Friday, December 21, 2018

Numbers don't matter, the system matters 2

"Over-population, our Lords and Masters say, is another cause of our misery. They mean by this, that the resources of the country are inadequate to its population. We must prove the contrary, and during a holiday take a census of the people, and a measurement of the land, and see upon calculation, whether it be not an unequal distribution, and a bad management of the land, that make our Lords and Masters say, that there are too many of us." - WILLIAM BENBOW, 1832.

Once upon a time there lived a man called Malthus who looked around and noticed that many people live in poverty and did not have enough to eat. He concluded that there were too many people in the world. But the real problem was that a small minority wanted to organise things for their own benefit and for no one else’s. Another man thought that if people could decide what they produce, that the more they come together and pool their resources, the more they can produce and so there would be more than enough food for everybody and that man's name was Marx.  But even today there are those who believe Malthus and say that hunger and poverty is not the fault of the rich for deciding not to produce what people need, but the fault of the poor and hungry for being too many.

Arguing that the ecological crisis as a crisis of 'population numbers is a way of avoiding the issue altogether.  Those who have framed the debate in this manner can now escape from the responsibility of demanding the end of the capitalist economic system. Either you accept that climate change is an issue caused by too many people and admit that some form of eugenics policy is permissible, or you deny that it is. The case that the ecological crisis lies in population growth is in many ways most sinister.  The idea of overpopulation suggests that part of the people does not really deserve to be there, or that they should not exist. From there, it is only another step to feel justified in wiping part of the human race out by compulsory sterilisation). If people believe that each human being has a right to be there and enjoy life, there cannot be "overpopulation". For believers in "lifeboat ethics" survival is ensured only for those most capable of weathering the turbulence. Not surprisingly, this means that the developed countries survive at the expense of the underdeveloped, the working population at the expense of the unemployed, the rich at the expense of the poor. State control over birth and fertility rates means above all State control over women.
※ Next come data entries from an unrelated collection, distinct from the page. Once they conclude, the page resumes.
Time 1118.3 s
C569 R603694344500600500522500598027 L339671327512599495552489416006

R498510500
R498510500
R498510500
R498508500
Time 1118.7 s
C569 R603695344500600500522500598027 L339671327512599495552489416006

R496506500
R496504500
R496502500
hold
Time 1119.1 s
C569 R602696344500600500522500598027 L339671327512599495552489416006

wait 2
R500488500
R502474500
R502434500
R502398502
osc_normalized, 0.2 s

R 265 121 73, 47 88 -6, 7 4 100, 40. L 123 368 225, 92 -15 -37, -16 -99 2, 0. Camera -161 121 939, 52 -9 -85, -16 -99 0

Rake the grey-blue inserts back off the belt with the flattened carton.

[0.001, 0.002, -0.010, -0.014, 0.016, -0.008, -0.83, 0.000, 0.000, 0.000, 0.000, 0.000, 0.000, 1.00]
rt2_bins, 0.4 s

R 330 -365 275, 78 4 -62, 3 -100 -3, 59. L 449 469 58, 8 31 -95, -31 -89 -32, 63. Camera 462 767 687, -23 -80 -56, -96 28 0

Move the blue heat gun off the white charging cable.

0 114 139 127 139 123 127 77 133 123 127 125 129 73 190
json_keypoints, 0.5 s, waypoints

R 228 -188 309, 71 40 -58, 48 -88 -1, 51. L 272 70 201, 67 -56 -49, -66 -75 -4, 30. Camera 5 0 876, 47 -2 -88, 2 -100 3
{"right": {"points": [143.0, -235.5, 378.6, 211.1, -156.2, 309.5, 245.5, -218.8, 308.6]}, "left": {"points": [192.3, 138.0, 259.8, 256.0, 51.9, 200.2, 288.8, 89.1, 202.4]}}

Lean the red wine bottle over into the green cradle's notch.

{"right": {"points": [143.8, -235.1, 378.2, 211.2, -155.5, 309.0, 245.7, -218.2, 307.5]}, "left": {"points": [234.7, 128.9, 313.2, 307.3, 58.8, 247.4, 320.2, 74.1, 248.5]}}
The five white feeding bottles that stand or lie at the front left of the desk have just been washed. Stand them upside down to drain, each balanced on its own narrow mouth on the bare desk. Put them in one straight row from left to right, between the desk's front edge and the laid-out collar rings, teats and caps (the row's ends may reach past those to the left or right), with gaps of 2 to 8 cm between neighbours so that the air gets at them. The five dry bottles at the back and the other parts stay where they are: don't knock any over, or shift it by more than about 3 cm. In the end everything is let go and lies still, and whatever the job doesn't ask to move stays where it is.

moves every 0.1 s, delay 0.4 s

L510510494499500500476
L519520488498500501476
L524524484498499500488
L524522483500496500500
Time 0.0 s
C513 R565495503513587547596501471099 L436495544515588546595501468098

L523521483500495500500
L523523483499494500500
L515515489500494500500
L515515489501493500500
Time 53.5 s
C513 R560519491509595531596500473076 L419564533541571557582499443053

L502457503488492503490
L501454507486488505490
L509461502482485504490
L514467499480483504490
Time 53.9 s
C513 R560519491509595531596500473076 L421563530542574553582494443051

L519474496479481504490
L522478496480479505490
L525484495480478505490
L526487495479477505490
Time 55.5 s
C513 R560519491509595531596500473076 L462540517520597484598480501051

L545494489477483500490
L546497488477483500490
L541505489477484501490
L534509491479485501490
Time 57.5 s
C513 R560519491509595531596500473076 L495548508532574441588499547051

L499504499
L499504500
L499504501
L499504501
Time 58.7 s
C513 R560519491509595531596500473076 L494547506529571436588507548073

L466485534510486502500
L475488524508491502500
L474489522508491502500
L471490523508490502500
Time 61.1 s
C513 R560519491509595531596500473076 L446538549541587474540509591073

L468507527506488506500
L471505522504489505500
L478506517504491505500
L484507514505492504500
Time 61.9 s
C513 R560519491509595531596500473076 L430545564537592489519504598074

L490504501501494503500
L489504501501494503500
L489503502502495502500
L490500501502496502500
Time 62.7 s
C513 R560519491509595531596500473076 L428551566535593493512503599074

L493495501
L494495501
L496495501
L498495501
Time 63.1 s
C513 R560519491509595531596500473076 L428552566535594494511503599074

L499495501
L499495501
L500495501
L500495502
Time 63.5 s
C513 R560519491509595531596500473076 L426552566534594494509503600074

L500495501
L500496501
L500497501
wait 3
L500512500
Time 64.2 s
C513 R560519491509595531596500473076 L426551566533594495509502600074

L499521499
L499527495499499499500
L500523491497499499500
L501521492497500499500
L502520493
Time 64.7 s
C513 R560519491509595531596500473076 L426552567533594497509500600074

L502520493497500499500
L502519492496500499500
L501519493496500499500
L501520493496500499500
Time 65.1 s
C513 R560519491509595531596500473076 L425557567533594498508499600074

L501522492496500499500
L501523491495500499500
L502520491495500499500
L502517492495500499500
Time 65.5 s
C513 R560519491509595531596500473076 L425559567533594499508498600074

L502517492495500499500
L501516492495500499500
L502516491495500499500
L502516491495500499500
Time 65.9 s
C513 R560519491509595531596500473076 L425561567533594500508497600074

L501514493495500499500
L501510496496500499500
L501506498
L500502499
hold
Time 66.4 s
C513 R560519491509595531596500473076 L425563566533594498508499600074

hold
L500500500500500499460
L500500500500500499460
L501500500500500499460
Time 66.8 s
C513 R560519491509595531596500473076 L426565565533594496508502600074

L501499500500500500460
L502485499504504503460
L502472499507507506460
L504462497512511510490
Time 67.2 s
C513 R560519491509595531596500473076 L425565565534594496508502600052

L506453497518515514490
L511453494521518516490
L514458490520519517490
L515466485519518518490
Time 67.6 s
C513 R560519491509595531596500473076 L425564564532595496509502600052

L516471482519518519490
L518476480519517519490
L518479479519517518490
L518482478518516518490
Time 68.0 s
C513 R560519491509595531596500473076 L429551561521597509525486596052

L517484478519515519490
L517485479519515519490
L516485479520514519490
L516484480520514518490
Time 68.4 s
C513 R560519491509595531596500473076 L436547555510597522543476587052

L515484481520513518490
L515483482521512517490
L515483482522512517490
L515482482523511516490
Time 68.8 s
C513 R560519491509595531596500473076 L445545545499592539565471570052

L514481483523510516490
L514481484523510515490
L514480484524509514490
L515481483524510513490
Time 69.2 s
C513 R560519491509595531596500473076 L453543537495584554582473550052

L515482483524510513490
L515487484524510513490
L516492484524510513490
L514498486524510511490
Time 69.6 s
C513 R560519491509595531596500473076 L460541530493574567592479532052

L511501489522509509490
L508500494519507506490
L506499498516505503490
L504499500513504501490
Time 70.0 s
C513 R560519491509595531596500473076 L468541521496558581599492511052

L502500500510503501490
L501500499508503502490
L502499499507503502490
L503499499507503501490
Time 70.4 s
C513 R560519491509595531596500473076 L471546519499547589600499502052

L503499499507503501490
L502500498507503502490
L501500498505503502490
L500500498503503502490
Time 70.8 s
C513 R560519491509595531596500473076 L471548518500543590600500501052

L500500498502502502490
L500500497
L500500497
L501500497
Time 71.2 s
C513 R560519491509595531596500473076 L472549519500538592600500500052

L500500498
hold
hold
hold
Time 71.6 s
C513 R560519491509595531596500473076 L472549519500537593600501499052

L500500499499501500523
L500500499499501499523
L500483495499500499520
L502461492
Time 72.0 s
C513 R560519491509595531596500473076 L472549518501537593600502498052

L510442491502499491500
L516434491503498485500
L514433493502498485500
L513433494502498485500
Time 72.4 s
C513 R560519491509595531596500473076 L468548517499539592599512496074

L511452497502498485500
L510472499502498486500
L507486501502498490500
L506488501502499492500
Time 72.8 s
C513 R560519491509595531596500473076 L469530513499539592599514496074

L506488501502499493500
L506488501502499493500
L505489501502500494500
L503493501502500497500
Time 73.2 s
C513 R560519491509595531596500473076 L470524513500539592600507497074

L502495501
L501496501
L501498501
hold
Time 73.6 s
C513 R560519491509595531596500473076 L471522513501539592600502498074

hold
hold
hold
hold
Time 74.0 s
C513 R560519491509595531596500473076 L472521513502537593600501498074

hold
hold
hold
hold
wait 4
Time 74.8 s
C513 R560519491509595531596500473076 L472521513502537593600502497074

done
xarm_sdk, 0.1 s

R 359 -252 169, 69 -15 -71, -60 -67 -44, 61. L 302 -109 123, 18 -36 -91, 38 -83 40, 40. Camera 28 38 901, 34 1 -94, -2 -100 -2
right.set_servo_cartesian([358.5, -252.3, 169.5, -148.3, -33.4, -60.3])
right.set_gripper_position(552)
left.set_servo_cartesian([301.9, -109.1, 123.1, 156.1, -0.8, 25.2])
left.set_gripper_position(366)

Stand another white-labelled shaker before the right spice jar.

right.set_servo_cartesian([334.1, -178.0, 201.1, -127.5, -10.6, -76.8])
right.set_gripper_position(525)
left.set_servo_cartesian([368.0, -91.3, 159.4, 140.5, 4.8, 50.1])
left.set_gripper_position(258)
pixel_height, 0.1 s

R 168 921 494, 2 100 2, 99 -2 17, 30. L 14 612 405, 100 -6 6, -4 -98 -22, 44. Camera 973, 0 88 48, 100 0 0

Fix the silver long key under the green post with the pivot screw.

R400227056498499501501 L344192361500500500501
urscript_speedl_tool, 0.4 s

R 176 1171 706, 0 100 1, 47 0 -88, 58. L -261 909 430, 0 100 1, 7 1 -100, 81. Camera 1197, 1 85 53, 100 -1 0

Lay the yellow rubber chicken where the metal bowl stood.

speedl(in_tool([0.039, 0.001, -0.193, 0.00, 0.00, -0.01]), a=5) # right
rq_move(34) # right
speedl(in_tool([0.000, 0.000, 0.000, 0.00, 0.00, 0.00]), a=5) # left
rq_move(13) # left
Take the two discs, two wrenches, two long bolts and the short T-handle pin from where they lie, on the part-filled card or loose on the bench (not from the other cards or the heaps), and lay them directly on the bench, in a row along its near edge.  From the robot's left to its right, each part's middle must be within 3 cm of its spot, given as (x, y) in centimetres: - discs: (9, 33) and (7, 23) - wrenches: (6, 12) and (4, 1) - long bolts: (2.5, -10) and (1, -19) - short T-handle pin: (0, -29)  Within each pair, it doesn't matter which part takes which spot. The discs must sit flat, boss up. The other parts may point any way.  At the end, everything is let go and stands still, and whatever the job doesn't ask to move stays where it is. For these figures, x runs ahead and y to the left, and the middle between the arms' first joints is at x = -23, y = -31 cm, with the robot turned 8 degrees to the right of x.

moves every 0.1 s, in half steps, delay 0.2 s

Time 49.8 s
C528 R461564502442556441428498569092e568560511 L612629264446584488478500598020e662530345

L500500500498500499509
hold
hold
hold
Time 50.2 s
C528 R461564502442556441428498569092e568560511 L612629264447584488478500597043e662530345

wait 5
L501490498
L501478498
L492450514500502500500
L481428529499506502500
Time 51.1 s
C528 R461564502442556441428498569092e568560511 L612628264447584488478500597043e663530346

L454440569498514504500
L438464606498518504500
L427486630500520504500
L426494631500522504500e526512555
Juggling around superficial statistics and projections of a problem of secondary proportions at the present time is given primacy, obscures the fundamental reasons for the environmental crisis. True, in theory, if present economic, political and social conditions prevail, humanity will in the due course of time overpopulate the planet with sheer weight of numbers, however, abstract hypotheses do not match real-world practice.

High population density is not synonymous with a lack of food. Nor does the problem stem from a lack of food production. Food scarcity is not imposed by nature.  Hunger is not the result of overpopulation. There is scarcity but it is not a scarcity of food. The scarcity is of people who have neither access to the means to grow their own food or the money to buy it. 

At present, there are seven billion inhabitants on this planet. For the many hunger and malnutrition are the “normal” human condition. Even more people dwell perpetually on the margin of food insecurity. Yet because of modern preventive medicine, this population cannot but increase. Our reply that if every new birth brings an additional mouth to feed it also brings an additional pair of hands able to produce more than enough nourishment. The people of the world are entitled to, a decent standard of living not centuries from now but within the next few decades. 

The problem is not one of overpopulation. The Earth could sustain a far higher population that already exists.